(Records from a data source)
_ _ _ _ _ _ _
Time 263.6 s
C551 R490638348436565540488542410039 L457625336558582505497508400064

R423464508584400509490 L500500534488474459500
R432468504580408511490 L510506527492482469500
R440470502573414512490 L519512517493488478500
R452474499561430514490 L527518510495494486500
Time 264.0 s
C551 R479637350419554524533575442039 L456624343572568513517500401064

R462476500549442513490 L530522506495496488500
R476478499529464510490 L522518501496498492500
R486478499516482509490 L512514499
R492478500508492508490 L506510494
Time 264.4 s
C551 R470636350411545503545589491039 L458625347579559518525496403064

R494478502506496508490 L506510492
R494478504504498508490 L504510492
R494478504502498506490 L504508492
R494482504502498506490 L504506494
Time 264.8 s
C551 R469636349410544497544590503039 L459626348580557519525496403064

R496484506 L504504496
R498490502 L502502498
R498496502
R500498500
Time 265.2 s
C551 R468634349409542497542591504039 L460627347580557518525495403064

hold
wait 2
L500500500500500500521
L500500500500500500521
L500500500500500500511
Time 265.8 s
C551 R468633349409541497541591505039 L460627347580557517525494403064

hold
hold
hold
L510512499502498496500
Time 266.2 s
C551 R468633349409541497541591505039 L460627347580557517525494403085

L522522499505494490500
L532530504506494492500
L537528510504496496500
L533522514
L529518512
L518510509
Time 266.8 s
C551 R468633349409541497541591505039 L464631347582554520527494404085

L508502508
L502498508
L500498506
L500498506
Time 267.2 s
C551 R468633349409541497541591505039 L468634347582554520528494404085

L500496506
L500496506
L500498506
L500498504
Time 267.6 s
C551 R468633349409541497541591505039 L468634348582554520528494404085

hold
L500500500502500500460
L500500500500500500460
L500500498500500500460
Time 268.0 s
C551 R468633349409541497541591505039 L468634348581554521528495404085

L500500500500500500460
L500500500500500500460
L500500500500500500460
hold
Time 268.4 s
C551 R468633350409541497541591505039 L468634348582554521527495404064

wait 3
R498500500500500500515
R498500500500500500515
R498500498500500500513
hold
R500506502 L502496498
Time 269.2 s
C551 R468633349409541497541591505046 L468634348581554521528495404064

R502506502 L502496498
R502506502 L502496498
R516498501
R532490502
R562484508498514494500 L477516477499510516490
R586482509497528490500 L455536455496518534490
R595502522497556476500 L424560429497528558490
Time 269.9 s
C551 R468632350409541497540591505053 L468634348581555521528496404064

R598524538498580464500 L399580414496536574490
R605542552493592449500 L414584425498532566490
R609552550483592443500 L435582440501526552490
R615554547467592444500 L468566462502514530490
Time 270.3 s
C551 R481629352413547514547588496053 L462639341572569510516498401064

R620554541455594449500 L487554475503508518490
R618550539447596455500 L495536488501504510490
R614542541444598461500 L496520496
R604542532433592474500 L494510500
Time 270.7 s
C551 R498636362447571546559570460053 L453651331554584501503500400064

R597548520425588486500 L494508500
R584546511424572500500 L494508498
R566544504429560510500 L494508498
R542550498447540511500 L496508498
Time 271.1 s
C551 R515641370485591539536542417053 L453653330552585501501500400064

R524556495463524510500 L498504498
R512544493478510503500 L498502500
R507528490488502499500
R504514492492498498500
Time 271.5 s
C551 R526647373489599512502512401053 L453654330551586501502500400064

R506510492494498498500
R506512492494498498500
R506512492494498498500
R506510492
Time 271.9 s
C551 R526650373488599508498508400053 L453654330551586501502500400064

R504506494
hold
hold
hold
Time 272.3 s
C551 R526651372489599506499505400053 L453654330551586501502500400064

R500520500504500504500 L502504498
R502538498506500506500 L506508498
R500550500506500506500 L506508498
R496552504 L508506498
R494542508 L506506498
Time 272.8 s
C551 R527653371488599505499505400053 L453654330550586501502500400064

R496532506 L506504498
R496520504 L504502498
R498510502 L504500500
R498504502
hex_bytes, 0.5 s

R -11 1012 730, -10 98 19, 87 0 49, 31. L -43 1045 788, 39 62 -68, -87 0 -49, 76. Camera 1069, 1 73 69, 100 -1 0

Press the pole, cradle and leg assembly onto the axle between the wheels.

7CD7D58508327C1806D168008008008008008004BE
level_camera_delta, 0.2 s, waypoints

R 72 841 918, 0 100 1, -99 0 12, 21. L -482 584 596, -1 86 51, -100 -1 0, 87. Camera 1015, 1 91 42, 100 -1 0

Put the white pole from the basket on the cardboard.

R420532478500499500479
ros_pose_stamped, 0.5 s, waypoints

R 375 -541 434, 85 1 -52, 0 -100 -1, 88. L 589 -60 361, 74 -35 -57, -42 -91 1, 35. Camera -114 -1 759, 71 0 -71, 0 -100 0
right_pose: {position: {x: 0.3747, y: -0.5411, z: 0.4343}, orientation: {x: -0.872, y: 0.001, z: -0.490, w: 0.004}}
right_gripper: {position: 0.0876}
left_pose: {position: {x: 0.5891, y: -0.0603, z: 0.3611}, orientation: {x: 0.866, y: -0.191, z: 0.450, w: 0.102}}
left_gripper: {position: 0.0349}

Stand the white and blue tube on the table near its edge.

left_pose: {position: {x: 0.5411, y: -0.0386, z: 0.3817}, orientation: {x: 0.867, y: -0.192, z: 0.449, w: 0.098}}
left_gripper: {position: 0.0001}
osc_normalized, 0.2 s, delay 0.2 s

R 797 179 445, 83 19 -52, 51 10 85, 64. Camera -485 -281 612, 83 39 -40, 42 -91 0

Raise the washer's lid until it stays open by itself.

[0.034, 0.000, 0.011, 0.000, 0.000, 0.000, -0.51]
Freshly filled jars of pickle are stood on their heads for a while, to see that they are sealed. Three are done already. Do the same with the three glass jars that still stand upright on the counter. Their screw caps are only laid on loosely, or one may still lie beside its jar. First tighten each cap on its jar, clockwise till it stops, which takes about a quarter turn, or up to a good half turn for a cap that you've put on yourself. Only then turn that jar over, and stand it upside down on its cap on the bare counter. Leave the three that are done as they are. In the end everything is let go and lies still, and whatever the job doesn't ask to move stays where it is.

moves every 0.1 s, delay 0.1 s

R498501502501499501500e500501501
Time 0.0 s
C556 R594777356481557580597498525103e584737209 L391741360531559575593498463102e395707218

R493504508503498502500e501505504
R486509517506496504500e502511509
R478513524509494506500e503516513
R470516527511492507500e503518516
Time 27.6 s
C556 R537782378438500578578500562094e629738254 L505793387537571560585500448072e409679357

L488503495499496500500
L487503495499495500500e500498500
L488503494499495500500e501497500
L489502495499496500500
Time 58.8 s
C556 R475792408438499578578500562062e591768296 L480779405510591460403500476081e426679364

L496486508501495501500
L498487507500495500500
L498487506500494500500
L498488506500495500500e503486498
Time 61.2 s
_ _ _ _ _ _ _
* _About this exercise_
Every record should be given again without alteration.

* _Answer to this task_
Time 263.6 s
C551 R490638348436565540488542410039 L457625336558582505497508400064

R423464508584400509490 L500500534488474459500
R432468504580408511490 L510506527492482469500
R440470502573414512490 L519512517493488478500
R452474499561430514490 L527518510495494486500
Time 264.0 s
C551 R479637350419554524533575442039 L456624343572568513517500401064

R462476500549442513490 L530522506495496488500
R476478499529464510490 L522518501496498492500
R486478499516482509490 L512514499
R492478500508492508490 L506510494
Time 264.4 s
C551 R470636350411545503545589491039 L458625347579559518525496403064

R494478502506496508490 L506510492
R494478504504498508490 L504510492
R494478504502498506490 L504508492
R494482504502498506490 L504506494
Time 264.8 s
C551 R469636349410544497544590503039 L459626348580557519525496403064

R496484506 L504504496
R498490502 L502502498
R498496502
R500498500
Time 265.2 s
C551 R468634349409542497542591504039 L460627347580557518525495403064

hold
wait 2
L500500500500500500521
L500500500500500500521
L500500500500500500511
Time 265.8 s
C551 R468633349409541497541591505039 L460627347580557517525494403064

hold
hold
hold
L510512499502498496500
Time 266.2 s
C551 R468633349409541497541591505039 L460627347580557517525494403085

L522522499505494490500
L532530504506494492500
L537528510504496496500
L533522514
L529518512
L518510509
Time 266.8 s
C551 R468633349409541497541591505039 L464631347582554520527494404085

L508502508
L502498508
L500498506
L500498506
Time 267.2 s
C551 R468633349409541497541591505039 L468634347582554520528494404085

L500496506
L500496506
L500498506
L500498504
Time 267.6 s
C551 R468633349409541497541591505039 L468634348582554520528494404085

hold
L500500500502500500460
L500500500500500500460
L500500498500500500460
Time 268.0 s
C551 R468633349409541497541591505039 L468634348581554521528495404085

L500500500500500500460
L500500500500500500460
L500500500500500500460
hold
Time 268.4 s
C551 R468633350409541497541591505039 L468634348582554521527495404064

wait 3
R498500500500500500515
R498500500500500500515
R498500498500500500513
hold
R500506502 L502496498
Time 269.2 s
C551 R468633349409541497541591505046 L468634348581554521528495404064

R502506502 L502496498
R502506502 L502496498
R516498501
R532490502
R562484508498514494500 L477516477499510516490
R586482509497528490500 L455536455496518534490
R595502522497556476500 L424560429497528558490
Time 269.9 s
C551 R468632350409541497540591505053 L468634348581555521528496404064

R598524538498580464500 L399580414496536574490
R605542552493592449500 L414584425498532566490
R609552550483592443500 L435582440501526552490
R615554547467592444500 L468566462502514530490
Time 270.3 s
C551 R481629352413547514547588496053 L462639341572569510516498401064

R620554541455594449500 L487554475503508518490
R618550539447596455500 L495536488501504510490
R614542541444598461500 L496520496
R604542532433592474500 L494510500
Time 270.7 s
C551 R498636362447571546559570460053 L453651331554584501503500400064

R597548520425588486500 L494508500
R584546511424572500500 L494508498
R566544504429560510500 L494508498
R542550498447540511500 L496508498
Time 271.1 s
C551 R515641370485591539536542417053 L453653330552585501501500400064

R524556495463524510500 L498504498
R512544493478510503500 L498502500
R507528490488502499500
R504514492492498498500
Time 271.5 s
C551 R526647373489599512502512401053 L453654330551586501502500400064

R506510492494498498500
R506512492494498498500
R506512492494498498500
R506510492
Time 271.9 s
C551 R526650373488599508498508400053 L453654330551586501502500400064

R504506494
hold
hold
hold
Time 272.3 s
C551 R526651372489599506499505400053 L453654330551586501502500400064

R500520500504500504500 L502504498
R502538498506500506500 L506508498
R500550500506500506500 L506508498
R496552504 L508506498
R494542508 L506506498
Time 272.8 s
C551 R527653371488599505499505400053 L453654330550586501502500400064

R496532506 L506504498
R496520504 L504502498
R498510502 L504500500
R498504502
hex_bytes, 0.5 s

R -11 1012 730, -10 98 19, 87 0 49, 31. L -43 1045 788, 39 62 -68, -87 0 -49, 76. Camera 1069, 1 73 69, 100 -1 0

Press the pole, cradle and leg assembly onto the axle between the wheels.

7CD7D58508327C1806D168008008008008008004BE
level_camera_delta, 0.2 s, waypoints

R 72 841 918, 0 100 1, -99 0 12, 21. L -482 584 596, -1 86 51, -100 -1 0, 87. Camera 1015, 1 91 42, 100 -1 0

Put the white pole from the basket on the cardboard.

R420532478500499500479
ros_pose_stamped, 0.5 s, waypoints

R 375 -541 434, 85 1 -52, 0 -100 -1, 88. L 589 -60 361, 74 -35 -57, -42 -91 1, 35. Camera -114 -1 759, 71 0 -71, 0 -100 0
right_pose: {position: {x: 0.3747, y: -0.5411, z: 0.4343}, orientation: {x: -0.872, y: 0.001, z: -0.490, w: 0.004}}
right_gripper: {position: 0.0876}
left_pose: {position: {x: 0.5891, y: -0.0603, z: 0.3611}, orientation: {x: 0.866, y: -0.191, z: 0.450, w: 0.102}}
left_gripper: {position: 0.0349}

Stand the white and blue tube on the table near its edge.

left_pose: {position: {x: 0.5411, y: -0.0386, z: 0.3817}, orientation: {x: 0.867, y: -0.192, z: 0.449, w: 0.098}}
left_gripper: {position: 0.0001}
osc_normalized, 0.2 s, delay 0.2 s

R 797 179 445, 83 19 -52, 51 10 85, 64. Camera -485 -281 612, 83 39 -40, 42 -91 0

Raise the washer's lid until it stays open by itself.

[0.034, 0.000, 0.011, 0.000, 0.000, 0.000, -0.51]
Freshly filled jars of pickle are stood on their heads for a while, to see that they are sealed. Three are done already. Do the same with the three glass jars that still stand upright on the counter. Their screw caps are only laid on loosely, or one may still lie beside its jar. First tighten each cap on its jar, clockwise till it stops, which takes about a quarter turn, or up to a good half turn for a cap that you've put on yourself. Only then turn that jar over, and stand it upside down on its cap on the bare counter. Leave the three that are done as they are. In the end everything is let go and lies still, and whatever the job doesn't ask to move stays where it is.

moves every 0.1 s, delay 0.1 s

R498501502501499501500e500501501
Time 0.0 s
C556 R594777356481557580597498525103e584737209 L391741360531559575593498463102e395707218

R493504508503498502500e501505504
R486509517506496504500e502511509
R478513524509494506500e503516513
R470516527511492507500e503518516
Time 27.6 s
C556 R537782378438500578578500562094e629738254 L505793387537571560585500448072e409679357

L488503495499496500500
L487503495499495500500e500498500
L488503494499495500500e501497500
L489502495499496500500
Time 58.8 s
C556 R475792408438499578578500562062e591768296 L480779405510591460403500476081e426679364

L496486508501495501500
L498487507500495500500
L498487506500494500500
L498488506500495500500e503486498
Time 61.2 s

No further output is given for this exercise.